Reputation: 5914
I am trying to set a new dataFrame based on the user values being set for the date variables below. the raw data date column (Date
) comes into pandas in the following format 7/5/17
. Following what I assume are best practices, I convert the field into datetime
format which produces an array with the yyyy-mm-dd
format, '2017-12-01', '2017-12-02', '2017-12-03', '2017-12-04','2017-12-05',
. From here I am trying to subselect my dataFrame with a date_range
within my start and end date and then only show the columns being selected with variables X
and y
. However, I produce raise KeyError('{mask} not in index'.format(mask=objarr[mask]))

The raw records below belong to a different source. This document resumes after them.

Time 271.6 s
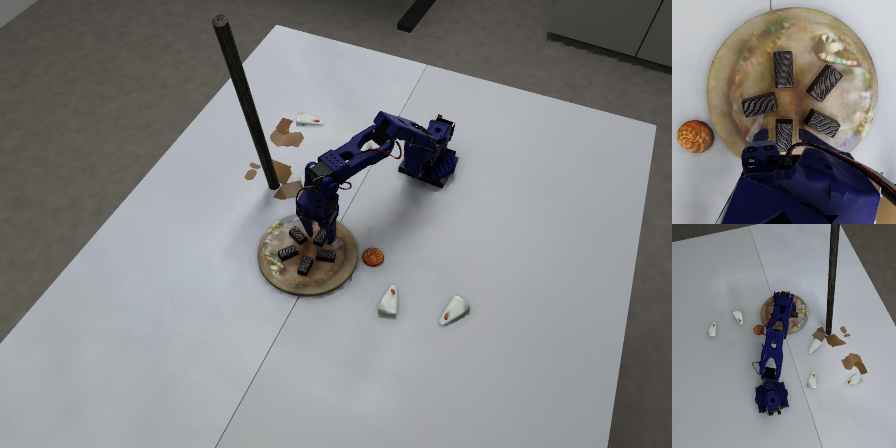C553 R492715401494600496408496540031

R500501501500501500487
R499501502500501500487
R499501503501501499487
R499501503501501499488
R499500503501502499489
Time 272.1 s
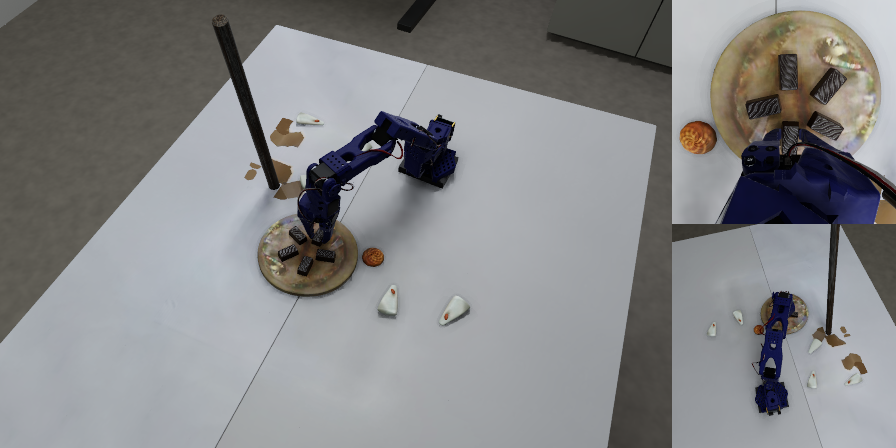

at the subselect line. What value in my code could be throwing that error? Is it due to the datetime
formatting?
# date column and conversion to datetime64[ns]
dateColumn = pd.to_datetime(rawData['Date'])
# date start
dateStart = '12/1/17'
# date end
dateEnd = '2/28/18'
# date range
dateRange = pd.date_range(dateStart, dateEnd)
# dependent variable
y = 'Leads'
# independent variable(s)
X = 'Clicks'
Sub-select x and y columns for Date rows between 12/1/17 and 2/28/18:
print(rawData[rawData[dateColumn].isin(dateRange)][X,y])
Upvotes: 0
Views: 248
Reputation: 23980
You are indexing with the column instead of the column name:
print(rawData[dateColumn.isin(dateRange)][[X,y]])
Upvotes: 1